Chris Tyas OBE global supply chain expert and Chair GS1 UK said: “There are two things that can be considered transformational for supply chain in the last 50 years, the container, and the barcode. We are now embarking on the next phase where connectivity to the internet will allow supply chains to evolve. Retailers will be able to deliver more personalised consumer offers and drive efficiencies, with things such as dynamic pricing and consumers will have the information, they demand to make informed choices.

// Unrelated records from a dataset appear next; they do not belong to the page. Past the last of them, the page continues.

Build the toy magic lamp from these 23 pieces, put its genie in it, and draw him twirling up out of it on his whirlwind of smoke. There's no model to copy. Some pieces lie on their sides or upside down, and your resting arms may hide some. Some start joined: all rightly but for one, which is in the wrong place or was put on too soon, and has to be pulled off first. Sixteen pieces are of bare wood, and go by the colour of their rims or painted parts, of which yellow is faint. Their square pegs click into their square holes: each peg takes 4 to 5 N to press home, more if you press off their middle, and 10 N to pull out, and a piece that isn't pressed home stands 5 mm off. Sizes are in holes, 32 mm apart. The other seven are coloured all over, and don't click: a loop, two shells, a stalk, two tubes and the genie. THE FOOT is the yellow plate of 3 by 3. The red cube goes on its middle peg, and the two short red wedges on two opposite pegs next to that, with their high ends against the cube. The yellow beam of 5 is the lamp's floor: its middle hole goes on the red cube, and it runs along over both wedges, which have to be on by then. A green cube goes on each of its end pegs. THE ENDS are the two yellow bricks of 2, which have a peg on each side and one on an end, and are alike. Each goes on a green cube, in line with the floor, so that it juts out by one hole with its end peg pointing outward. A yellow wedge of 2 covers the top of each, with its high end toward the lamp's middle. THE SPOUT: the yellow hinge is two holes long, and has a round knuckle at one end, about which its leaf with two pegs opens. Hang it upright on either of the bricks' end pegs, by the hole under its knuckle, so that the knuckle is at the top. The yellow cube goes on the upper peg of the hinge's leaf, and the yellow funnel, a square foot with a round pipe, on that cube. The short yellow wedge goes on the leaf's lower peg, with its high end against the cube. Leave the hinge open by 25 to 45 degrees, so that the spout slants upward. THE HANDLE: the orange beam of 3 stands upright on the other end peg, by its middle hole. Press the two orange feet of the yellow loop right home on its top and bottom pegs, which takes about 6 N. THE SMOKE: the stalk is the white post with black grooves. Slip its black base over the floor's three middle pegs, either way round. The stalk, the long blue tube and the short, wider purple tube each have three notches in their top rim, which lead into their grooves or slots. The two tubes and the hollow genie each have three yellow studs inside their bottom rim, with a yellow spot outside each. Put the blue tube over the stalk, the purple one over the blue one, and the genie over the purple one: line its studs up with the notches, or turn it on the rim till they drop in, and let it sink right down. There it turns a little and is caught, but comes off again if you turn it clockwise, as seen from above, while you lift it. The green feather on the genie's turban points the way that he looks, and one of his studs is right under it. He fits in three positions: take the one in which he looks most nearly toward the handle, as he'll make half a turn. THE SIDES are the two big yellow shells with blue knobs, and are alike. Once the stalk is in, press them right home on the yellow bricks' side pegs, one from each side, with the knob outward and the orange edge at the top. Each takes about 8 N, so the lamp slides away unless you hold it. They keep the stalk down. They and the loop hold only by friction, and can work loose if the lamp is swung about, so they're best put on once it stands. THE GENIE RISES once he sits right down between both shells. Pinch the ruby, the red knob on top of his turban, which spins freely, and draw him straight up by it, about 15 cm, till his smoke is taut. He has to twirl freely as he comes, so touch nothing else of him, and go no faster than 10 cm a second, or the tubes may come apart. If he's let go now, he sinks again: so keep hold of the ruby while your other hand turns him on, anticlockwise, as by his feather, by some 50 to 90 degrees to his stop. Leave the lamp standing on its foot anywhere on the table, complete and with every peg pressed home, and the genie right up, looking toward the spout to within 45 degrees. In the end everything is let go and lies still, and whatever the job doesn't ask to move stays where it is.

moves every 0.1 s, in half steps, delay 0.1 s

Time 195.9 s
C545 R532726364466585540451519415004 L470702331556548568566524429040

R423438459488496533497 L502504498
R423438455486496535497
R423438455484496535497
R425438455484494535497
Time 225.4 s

“It really is amazing what can be achieved by the scanning of a simple code.”
10 barcodes facts:
- The first barcode ‘prototype’ was drawn in the sand on a Miami beach.
- The initial barcodes, patented in 1952, looked more like a bullseye than the black and white symbology we see today.
- The very first successful scanning of the barcode was in Troy Ohio in 1974 and was printed on a pack of Wrigley’s chewing gum.
- Adding a GS1 GTIN and barcode to your online listing can increase your impressions by 40% and conversions by 20% on Google.
- Early barcode scanners were as big as washing machines.
- Long ago, light shining through shop windows would sometimes prevent the barcode scanner from working effectively.
- According to GS1 10 billion barcodes are scanned each day.
- The first product to be scanned in the UK was a box of Melrose 100 Century teabags in 1979.
- The world’s smallest ever scannable barcode was invented by Dr Stephen Buchmann and was used to monitor bees and their mating habits. Each separate line of the code was one thousandth of an inch in width.
- The normal 13-digit barcoding system can create a thousand billion different codes.